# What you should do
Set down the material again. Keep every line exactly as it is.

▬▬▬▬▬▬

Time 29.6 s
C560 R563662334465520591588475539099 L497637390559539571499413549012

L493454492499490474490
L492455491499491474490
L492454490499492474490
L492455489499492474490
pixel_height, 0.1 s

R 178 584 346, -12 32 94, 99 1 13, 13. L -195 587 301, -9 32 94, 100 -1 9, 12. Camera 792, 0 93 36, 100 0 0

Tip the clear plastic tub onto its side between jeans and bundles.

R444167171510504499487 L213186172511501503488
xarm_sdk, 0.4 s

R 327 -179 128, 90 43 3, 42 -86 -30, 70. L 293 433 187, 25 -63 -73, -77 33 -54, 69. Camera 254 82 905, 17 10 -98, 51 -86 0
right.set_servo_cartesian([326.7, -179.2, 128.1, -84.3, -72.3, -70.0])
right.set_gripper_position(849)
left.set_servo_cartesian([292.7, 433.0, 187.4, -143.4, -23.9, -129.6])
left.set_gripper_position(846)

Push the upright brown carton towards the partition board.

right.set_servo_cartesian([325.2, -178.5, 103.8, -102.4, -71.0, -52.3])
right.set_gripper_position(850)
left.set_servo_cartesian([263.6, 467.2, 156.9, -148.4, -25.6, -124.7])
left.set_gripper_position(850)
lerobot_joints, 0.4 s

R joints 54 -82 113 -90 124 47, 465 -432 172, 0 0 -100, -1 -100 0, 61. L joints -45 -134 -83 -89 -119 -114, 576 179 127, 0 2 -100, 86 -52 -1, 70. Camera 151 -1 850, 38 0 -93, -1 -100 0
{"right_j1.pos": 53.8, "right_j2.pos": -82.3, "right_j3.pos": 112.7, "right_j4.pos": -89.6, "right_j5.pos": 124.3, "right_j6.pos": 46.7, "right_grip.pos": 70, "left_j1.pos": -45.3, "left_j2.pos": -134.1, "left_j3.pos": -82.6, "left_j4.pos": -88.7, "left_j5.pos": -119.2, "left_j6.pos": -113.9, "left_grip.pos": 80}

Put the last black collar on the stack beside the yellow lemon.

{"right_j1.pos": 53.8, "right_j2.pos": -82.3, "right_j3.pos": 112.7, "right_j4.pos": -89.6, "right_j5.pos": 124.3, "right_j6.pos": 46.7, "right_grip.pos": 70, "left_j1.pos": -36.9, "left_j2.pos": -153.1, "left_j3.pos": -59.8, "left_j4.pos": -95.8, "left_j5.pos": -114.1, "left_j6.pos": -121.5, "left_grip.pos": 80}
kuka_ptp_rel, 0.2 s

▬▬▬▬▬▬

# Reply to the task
Time 29.6 s
C560 R563662334465520591588475539099 L497637390559539571499413549012

L493454492499490474490
L492455491499491474490
L492454490499492474490
L492455489499492474490
pixel_height, 0.1 s

R 178 584 346, -12 32 94, 99 1 13, 13. L -195 587 301, -9 32 94, 100 -1 9, 12. Camera 792, 0 93 36, 100 0 0

Tip the clear plastic tub onto its side between jeans and bundles.

R444167171510504499487 L213186172511501503488
xarm_sdk, 0.4 s

R 327 -179 128, 90 43 3, 42 -86 -30, 70. L 293 433 187, 25 -63 -73, -77 33 -54, 69. Camera 254 82 905, 17 10 -98, 51 -86 0
right.set_servo_cartesian([326.7, -179.2, 128.1, -84.3, -72.3, -70.0])
right.set_gripper_position(849)
left.set_servo_cartesian([292.7, 433.0, 187.4, -143.4, -23.9, -129.6])
left.set_gripper_position(846)

Push the upright brown carton towards the partition board.

right.set_servo_cartesian([325.2, -178.5, 103.8, -102.4, -71.0, -52.3])
right.set_gripper_position(850)
left.set_servo_cartesian([263.6, 467.2, 156.9, -148.4, -25.6, -124.7])
left.set_gripper_position(850)
lerobot_joints, 0.4 s

R joints 54 -82 113 -90 124 47, 465 -432 172, 0 0 -100, -1 -100 0, 61. L joints -45 -134 -83 -89 -119 -114, 576 179 127, 0 2 -100, 86 -52 -1, 70. Camera 151 -1 850, 38 0 -93, -1 -100 0
{"right_j1.pos": 53.8, "right_j2.pos": -82.3, "right_j3.pos": 112.7, "right_j4.pos": -89.6, "right_j5.pos": 124.3, "right_j6.pos": 46.7, "right_grip.pos": 70, "left_j1.pos": -45.3, "left_j2.pos": -134.1, "left_j3.pos": -82.6, "left_j4.pos": -88.7, "left_j5.pos": -119.2, "left_j6.pos": -113.9, "left_grip.pos": 80}

Put the last black collar on the stack beside the yellow lemon.

{"right_j1.pos": 53.8, "right_j2.pos": -82.3, "right_j3.pos": 112.7, "right_j4.pos": -89.6, "right_j5.pos": 124.3, "right_j6.pos": 46.7, "right_grip.pos": 70, "left_j1.pos": -36.9, "left_j2.pos": -153.1, "left_j3.pos": -59.8, "left_j4.pos": -95.8, "left_j5.pos": -114.1, "left_j6.pos": -121.5, "left_grip.pos": 80}
kuka_ptp_rel, 0.2 s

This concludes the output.